Multiplex Cripsr/Cas9 Genome Editing to Generate Potent Universal CART and PD1-Deficient Cells Against Leukemia

Engineered CAR T (CART) cell treatments of cancer patients have shown promising results. The majority of current CART clinical trials utilizes autologous T cells and might therefore be hampered by the poor quality and quantity of T cells as well as the time and expense of manufacturing autologous T cell products. These limitations would be circumvented by the use of allogeneic T cells. However, the endogenous TCR on allogeneic T cells may recognize the alloantigens of the recipient, leading to graft-versus-host disease (GVHD); furthermore, the expression of HLA on the surface of allogeneic T cells causes rapid rejection by the host immune system. Therefore, simple and efficient methods are needed for multiplex genomic editing of T cells. The CRISPR/Cas9 system has recently emerged as a potentially robust alternative for inducing targeted genetic alterations and as a process for multiplex genome engineering.  

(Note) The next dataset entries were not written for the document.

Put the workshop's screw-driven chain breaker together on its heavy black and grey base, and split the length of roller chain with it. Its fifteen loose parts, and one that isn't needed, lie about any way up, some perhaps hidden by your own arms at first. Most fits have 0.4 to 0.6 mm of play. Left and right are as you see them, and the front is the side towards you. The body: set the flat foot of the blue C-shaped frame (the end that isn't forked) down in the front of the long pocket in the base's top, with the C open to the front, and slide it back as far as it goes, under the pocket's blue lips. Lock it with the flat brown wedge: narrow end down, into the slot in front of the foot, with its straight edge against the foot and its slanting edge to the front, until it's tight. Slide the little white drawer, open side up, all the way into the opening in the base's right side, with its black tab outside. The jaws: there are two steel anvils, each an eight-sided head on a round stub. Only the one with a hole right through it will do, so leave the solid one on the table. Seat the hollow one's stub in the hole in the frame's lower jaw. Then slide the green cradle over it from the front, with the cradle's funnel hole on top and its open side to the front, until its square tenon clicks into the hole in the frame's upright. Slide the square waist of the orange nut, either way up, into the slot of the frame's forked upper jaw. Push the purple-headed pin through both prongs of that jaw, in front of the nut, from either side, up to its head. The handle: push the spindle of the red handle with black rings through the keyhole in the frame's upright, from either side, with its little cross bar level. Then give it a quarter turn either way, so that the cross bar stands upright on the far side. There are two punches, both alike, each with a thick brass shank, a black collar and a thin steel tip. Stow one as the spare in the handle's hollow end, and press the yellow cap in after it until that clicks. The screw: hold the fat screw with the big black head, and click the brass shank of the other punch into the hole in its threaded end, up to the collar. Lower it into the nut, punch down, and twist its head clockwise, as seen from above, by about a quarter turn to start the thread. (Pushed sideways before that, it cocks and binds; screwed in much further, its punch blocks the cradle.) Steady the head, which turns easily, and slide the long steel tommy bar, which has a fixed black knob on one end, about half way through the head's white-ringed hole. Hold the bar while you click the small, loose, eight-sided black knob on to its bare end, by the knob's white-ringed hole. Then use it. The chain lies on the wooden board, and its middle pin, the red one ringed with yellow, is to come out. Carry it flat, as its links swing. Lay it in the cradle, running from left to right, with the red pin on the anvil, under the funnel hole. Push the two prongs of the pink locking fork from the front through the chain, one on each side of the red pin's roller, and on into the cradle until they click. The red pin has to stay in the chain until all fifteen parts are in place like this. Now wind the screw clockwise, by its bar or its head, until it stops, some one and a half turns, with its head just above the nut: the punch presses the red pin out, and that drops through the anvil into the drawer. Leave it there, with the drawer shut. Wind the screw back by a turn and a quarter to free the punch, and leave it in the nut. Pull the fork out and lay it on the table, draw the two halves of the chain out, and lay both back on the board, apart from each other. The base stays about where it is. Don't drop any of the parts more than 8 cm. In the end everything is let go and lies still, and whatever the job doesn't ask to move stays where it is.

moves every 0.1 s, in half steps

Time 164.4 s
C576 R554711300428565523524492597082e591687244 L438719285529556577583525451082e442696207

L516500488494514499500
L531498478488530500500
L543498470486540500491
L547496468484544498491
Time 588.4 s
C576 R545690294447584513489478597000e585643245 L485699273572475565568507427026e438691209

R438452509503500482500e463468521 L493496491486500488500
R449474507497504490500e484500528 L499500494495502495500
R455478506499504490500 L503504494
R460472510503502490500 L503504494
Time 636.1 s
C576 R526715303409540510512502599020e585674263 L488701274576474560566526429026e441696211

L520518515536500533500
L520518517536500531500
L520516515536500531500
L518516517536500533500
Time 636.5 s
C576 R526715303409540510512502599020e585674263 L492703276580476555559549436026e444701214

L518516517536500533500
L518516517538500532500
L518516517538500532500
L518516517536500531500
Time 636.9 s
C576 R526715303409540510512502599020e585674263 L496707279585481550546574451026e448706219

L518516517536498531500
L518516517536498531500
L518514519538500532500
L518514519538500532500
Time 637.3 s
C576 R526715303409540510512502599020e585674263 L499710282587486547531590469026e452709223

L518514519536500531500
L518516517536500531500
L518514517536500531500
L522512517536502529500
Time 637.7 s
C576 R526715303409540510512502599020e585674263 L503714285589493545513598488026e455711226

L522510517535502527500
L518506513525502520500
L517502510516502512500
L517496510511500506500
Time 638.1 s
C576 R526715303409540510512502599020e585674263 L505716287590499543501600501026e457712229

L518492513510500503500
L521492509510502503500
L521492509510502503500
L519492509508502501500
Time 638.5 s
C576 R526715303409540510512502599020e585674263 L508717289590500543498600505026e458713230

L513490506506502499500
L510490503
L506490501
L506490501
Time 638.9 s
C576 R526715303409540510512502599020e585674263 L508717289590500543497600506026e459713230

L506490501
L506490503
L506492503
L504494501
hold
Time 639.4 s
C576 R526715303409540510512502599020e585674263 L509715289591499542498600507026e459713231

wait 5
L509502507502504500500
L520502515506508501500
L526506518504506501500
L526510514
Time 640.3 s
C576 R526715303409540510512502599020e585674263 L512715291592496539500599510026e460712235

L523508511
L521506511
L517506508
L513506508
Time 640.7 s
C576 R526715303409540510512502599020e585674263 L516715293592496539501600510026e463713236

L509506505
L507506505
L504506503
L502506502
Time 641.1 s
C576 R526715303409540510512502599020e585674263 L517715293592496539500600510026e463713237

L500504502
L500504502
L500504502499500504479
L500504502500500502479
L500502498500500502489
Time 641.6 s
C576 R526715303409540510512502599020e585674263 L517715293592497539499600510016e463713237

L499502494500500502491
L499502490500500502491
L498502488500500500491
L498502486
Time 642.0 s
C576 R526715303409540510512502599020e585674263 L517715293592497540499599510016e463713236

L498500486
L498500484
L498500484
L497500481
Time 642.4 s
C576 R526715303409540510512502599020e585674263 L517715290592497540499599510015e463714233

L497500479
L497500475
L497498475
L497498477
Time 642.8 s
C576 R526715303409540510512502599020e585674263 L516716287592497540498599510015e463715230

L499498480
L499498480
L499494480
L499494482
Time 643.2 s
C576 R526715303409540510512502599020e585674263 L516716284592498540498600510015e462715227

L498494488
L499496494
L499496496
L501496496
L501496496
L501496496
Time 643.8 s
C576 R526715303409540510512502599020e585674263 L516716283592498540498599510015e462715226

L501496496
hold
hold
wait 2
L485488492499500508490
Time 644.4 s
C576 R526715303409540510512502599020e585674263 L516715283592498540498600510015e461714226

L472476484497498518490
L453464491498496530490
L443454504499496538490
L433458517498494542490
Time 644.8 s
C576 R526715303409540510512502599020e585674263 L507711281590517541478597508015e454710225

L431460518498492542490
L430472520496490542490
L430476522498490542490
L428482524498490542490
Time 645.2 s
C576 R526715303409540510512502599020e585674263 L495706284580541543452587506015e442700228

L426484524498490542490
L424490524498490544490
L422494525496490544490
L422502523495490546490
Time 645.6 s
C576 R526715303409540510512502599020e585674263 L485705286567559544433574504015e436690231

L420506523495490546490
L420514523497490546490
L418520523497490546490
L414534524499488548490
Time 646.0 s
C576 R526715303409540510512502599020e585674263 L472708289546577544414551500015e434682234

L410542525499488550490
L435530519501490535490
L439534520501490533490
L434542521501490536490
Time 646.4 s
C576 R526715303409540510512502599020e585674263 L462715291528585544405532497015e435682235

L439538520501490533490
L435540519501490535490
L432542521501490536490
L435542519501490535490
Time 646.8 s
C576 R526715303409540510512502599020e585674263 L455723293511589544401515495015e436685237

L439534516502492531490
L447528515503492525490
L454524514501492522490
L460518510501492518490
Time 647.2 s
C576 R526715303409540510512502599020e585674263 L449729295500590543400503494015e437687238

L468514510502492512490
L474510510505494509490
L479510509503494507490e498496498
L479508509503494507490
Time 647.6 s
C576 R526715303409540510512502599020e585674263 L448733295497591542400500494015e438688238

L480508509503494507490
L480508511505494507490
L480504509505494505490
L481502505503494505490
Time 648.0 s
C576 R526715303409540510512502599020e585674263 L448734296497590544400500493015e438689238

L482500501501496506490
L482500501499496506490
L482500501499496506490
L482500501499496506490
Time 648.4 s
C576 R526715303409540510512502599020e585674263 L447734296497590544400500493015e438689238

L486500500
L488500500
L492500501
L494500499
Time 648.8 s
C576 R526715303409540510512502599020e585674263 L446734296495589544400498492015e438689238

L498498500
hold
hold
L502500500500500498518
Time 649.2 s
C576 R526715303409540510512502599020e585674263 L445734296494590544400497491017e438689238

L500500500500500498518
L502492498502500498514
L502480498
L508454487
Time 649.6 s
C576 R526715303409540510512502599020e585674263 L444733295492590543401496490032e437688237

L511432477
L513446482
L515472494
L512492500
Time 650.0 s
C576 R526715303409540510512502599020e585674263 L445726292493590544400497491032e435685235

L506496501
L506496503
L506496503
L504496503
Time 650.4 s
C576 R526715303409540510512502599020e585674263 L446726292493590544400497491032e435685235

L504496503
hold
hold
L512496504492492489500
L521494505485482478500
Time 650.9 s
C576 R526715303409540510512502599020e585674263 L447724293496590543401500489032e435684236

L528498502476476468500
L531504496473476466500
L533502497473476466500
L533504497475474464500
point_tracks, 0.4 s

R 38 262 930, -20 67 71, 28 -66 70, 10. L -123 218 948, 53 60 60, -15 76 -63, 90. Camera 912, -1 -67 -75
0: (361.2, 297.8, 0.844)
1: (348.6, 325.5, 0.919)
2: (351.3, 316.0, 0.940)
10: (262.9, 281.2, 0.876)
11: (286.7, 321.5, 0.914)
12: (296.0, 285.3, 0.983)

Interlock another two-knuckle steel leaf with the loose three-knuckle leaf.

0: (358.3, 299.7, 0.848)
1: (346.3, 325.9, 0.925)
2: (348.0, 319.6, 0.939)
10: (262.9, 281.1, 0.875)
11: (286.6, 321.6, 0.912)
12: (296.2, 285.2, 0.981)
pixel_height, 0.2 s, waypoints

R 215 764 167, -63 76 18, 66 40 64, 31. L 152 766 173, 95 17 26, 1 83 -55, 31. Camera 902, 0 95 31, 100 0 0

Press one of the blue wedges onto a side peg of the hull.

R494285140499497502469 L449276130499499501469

In the present study, by using CRISPR/Cas9 system to simultaneously disrupt multiple genomic loci. we have generated CART cells deficient in the expression of endogenous TCR, HLA class I (HLA-I) and PD1 that can be used as allogeneic universal CART cells. We found that TCR α chain, TCR β chain, beta-2 microglobulin (B2M) and PD1 genes could be disrupted with high efficiency through the co-introduction of mRNA encoding the Cas9 with gRNAs targeting these genes by electroporation. We observed over 80% percent gene ablation at protein levels by single gene disruption and over 70% percent of TCR and HLA-I double ablation by multiplex gene disruption.

Universal PD1 deficient CD19 CART cells could be generated by integrating this multiple gene editing technology into to the standard clinical CD19 CAR lentiviral transduction procedure and expanded to the clinical scale. The TCR/HLA-I double-negative CD19 CART showed robust in vitro anti-tumor activities, such as lytic capacity, cytokine secretion and proliferation, as potent as those of the wild-type CD19 CART cells. The T cells were tested in NSG mice bearing disseminated Nalm6 leukemia. Mice treated with CD19 CART cells with endogenous TCR disrupted or with a simultaneous disruption of TCR and HLA-I exhibited tumor regression similar to that of mice treated with wild-type CD19 CART cells, suggesting that the disruption of TCR alone or together with B2M does not affect CART cell anti-tumor activity. In addition, we found that simultaneous disruption of endogenous PD1 enhances the efficacy of the universal CD19 CART therapy in vivo in a Nalm6-PDL1 leukemia model.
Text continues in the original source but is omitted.